Переменилось многое. Пропала ивовая рощица у пруда, в которой он школьником любил пропадать по несколько часов кряду. То ли посекло снарядами, то ли сами жители порубили на дрова. Сам пруд выглядел темным и заболоченным и походил больше на большую грязную лужу. Нечего и думать было удить на его берегу пескарей на ивовую уду. Впрочем, какие уж тут пескари…
Да и дома, обозначившиеся в сером рассветном воздухе, претерпели изменения, хоть Клаус сразу и не смог разобрать, какие. Дома как дома, все знакомы, как родинки на собственной руке. Но проходя между них, он ощущал какую-то чужеродность, досадное несоответствие. То ли дома и верно как-то незримо изменились, то ли он сам, Клаус, стал другим. Четыре года, а?..
Наконец он понял, что его смутило. Дома, хоть и оставшиеся на прежних местах, обрели те признаки, которые обычно обретают обедневшие и опустившиеся люди. Давно не подновленная краска, рассохшиеся калитки, отсутствие стекол, заросшие сорняком дорожки. Все осталось на прежнем месте, но все изменилось. Деревня, которая снилась Клаусу в горячечных снах на передовой, деревня, мыслями о которой он забивал страх перед воющими гаубицами и треском пулеметных очередей, постарела и как-то осунулась, что лишь подчеркивалось тревожным рассветным свечением.

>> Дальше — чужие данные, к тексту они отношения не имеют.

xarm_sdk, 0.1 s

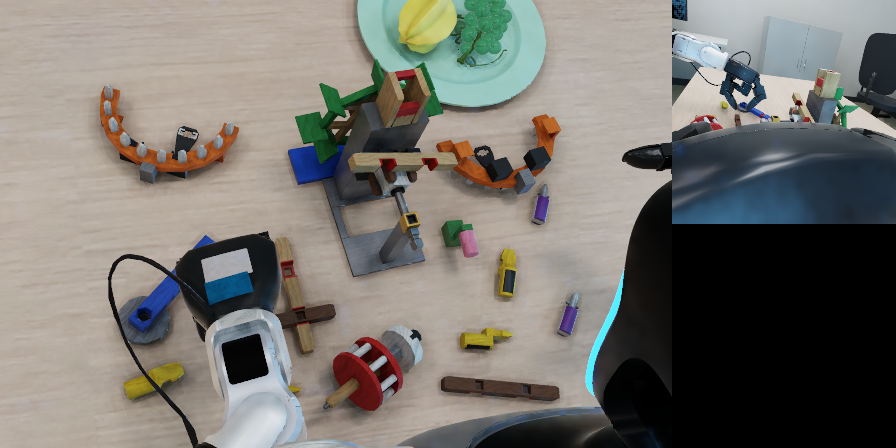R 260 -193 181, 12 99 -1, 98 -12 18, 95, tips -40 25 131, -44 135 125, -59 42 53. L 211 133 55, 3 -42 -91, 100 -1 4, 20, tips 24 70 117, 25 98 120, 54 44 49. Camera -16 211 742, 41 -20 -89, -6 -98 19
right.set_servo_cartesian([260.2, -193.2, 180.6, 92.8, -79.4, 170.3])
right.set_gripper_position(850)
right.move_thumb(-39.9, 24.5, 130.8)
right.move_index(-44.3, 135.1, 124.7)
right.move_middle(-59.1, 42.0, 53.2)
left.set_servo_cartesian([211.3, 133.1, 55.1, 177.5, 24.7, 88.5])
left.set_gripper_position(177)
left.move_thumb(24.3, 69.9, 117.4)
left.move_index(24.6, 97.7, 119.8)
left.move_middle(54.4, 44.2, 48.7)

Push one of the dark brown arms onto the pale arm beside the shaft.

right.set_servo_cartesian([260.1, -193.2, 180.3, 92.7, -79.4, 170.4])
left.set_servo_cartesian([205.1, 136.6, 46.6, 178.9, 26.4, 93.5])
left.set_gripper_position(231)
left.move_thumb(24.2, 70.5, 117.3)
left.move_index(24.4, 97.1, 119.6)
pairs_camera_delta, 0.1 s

Клаус постоял немного на околице, чувствуя себя неловко, как на чужом пороге. Он шел от станции всю ночь и теперь едва держался на ногах. Большое и сильное прежде тело, способное когда-то приподнять двухгодовалую лошадь, ныло и жаловалось. Ужасно саднил засевший повыше колена осколок и каждый шаг давался немалым трудом. Когда-то Клаус считался первым здоровяком в своей деревне. Теперь он чувствовал себя немощным, как дряхлый старик. Четыре года на западном фронте сделают развалину даже из пышущего здоровьем парня. Клаус зачем-то нагнулся и подобрал с земли камень. Повертел машинально в руке, покатал на ладони. Прищурился, зачем-то разглядывая его. Затем щелчком отправил камень в заросли бурьяна. И зашагал, опираясь на свой импровизированный костыль. Он хотел увидеть знакомые очертания своего дома и в полной мере осознать то, что разум отказывался признавать. Что война окончена, а он дома.